Нет, ничего я не искала. Этим в итоге занимался продюсерский отдел из Москвы. Они нашли девушку лет 17-18. Она была непростым подростком, уходила из дома часто от семьи приёмной. С ней связались продюсеры. Она согласилась дать интервью Первому каналу, и меня отправили в Техас, где жила девушка. Лететь туда пять часов. Перед вылетом стало известно, что интервью сорвалось, девушка, слава богу, передумала и отказалась. Но нас всё равно отправили в командировку. Мы замечательно слетали в Даллас, в музей сходили.
А зачем отправлять корреспондента в командировку, если известно, что результата от неё не будет никакого?
Так это же Первый канала. Он был готов жечь деньги впустую.
Хотя у Первого канала в 2015 году проблемы финансовые уже были серьёзные. Долги росли. Эффективный менеджмент, конечно.
Да.
От вас после этого случая отстала редакция?

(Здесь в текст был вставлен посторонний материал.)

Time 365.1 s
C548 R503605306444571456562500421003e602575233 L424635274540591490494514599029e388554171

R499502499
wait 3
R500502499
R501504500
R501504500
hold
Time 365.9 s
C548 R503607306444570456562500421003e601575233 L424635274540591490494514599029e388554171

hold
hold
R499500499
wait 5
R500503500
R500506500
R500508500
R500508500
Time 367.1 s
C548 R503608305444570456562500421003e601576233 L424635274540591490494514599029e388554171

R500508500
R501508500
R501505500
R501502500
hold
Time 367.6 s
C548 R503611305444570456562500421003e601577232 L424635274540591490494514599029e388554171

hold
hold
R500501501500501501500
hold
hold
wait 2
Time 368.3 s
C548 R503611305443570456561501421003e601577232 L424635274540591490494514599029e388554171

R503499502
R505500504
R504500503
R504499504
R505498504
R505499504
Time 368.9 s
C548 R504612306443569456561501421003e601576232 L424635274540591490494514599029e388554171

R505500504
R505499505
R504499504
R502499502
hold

На какое-то время. Потом, понимаете, в какой-то момент вообще из наших новостей стали исчезать нормальные темы, нужно было искать только плохое. Это не озвучивалось вот так вот конкретно: ищем плохие новости. Нет. Просто все мои предложения зарубались: это нам неинтересно, это тоже фигня, это мы не берем. Почему не берём-то?
Почему?
Почему-почему... «Ну, ты же понимаешь, — говорили мне, — у нас с Западом сложные отношения».
Это значит, что надо было фриков всяких снимать, которые Америку наводняют?
Что-то такое, да. Каких-то злодеев, фриков, бандитов. Я помню, была какая-то очень мутная, темная история, когда где-то посередине Невады нашли что-то вроде заброшенной фермы, где жил десяток, наверное, детей: некормленые, немытые, худые, не соответствующие даже внешне своему возрасту биологическому и замученные, в синяках. Было не очень понятно, что это такое, был минимум информации, но даже этот минимум нужно было просто растянуть на сюжет, хотя бы на 2:20.
В этом же смысл пропаганды. Ферма существует? Существует. Ужасно? Ужасно. Что именно там случилось и почему? Какая разница. Давайте просто это покажем. А через неделю ещё раз покажем какую-нибудь жуть, а через неделю ещё раз. А через полгода у зрителя сложится впечатление, что США — это вот такая одна большая ферма с измученными людьми.
Да, так это и работает. Первому каналу была нужна ферма. Но вот американка, которая без рук и без ног переплыла пролив между Кубой и Флоридой, — нет. Героев в США не должно было быть никаких. Только преступники.
Кто вам ставил задачи, когда вы в США работали? Всё те же редакторы из Москвы или это были какие-то другие люди?
Всё это решалось в телефонных разговорах с редакцией, с продюсерами, редакторами. С людьми, которые варились во всех этих летучках бесконечных на канале. Они понимали конъюнктуру лучше меня.
Эти люди с летучек были подвержены стокгольмскому синдрому? Они верили в ту дичь, которую вам транслировали?
Только некоторые. Большинство, конечно, нет. Большинство — это те самые люди, которые сейчас осуждают вторжение в Украину, но уйти с работы не могут.
Ну что значит «не могут»? Их к батарее привязали?
Они себя сами привязали. Кредитами, ипотеками.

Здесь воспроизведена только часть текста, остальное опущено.